Berlinger thinks that Bundy’s deep-seated insecurity produced an arrogance and sense of superiority that made him believe that he’d never get caught, but he also stresses in the series that Bundy was a person like everyone else.
“Serial killers are not two dimensional monsters, they’re three dimensional human beings who have good and bad sides,” Berlinger said. “Here’s a guy who could compartmentalize his life. That’s why it’s so bone chillingly scary. It’s not some freak who emerges from the shadows, it’s a guy who had a family unit with Elizabeth Kloepfer and her daughter; a guy who in addition to his compulsion to kill also craved a sense of normalcy. I want to understand that.”
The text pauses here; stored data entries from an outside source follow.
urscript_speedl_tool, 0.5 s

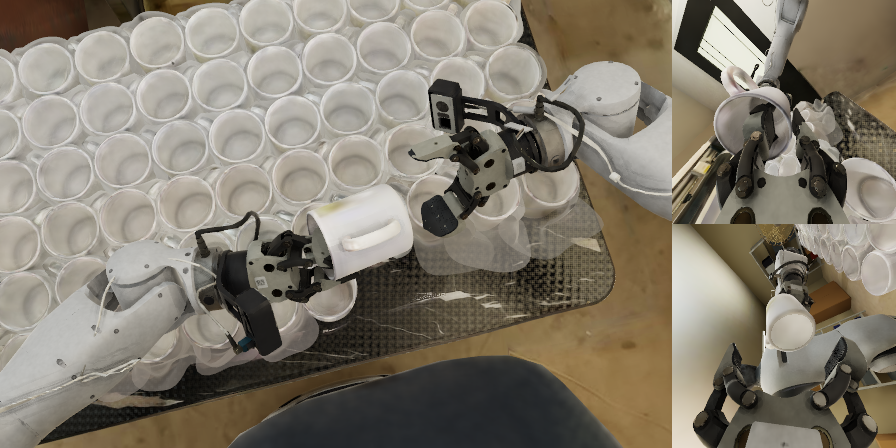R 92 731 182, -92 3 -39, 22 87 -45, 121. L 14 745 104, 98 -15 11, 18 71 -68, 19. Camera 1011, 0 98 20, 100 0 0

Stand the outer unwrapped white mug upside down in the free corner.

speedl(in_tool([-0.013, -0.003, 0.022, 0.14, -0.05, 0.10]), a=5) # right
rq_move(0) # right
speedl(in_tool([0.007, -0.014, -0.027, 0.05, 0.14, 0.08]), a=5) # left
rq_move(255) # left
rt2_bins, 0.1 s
Ted Bundy is the guy that everyone’s heard of—a dark, sadistic icon amongst true crime fans fascinated with the sordid details of his heinous crimes as well as the strange events that followed him after he was caught and imprisoned. Bundy got married and fathered a child while in prison, and attempted to blame his crimes on porno. He spurred the FBI to start a profiling unit, and his case was the first to use bite-mark evidence, which was all the rage in the 70s, but widely considered junk science now. He was a chilling character who made a mockery of the justice system by representing himself in a court of law, escaping prison multiple times, and murdering again and again.
“Who escapes from prison once, let alone twice?” Berlinger said.
Bundy is arguably the first serial killer to create the true crime obsession on a larger scale thanks to his trial being the first one televised in American history. It became a media spectacle and turned a murder trial into prime entertainment. All this research was useful in another Bundy project helmed by Berlinger: the biopic Extremely Wicked, Shockingly Evil and Vile, which he directed. Starring Zac Efron as Bundy, the film premieres at Sundance this week and tells the story from the perspective of his girlfriend, Elizabeth Kloepfer.
There was no grand plan to become the Bundy storyteller of 2019, Berlinger relates, but shortly after the tapes came to him in 2017, the script landed on his desk also.
“Bundy had a live in girlfriend, who by all accounts was treated by Bundy wonderfully,” Berlinger said. “He was a wonderful boyfriend, and a wonderful surrogate father to this woman’s daughter from another relationship. She had no idea that he was so evil. And understanding how serial killers deceive, and people who do evil deceive, really is kind of the theme of the film.”
Berlinger thinks the scripted and unscripted stories he’s made are great companion pieces—two completely different takes on the same material, giving insight into the man who is still grabbing our attention 20 years after his reign of terror ended.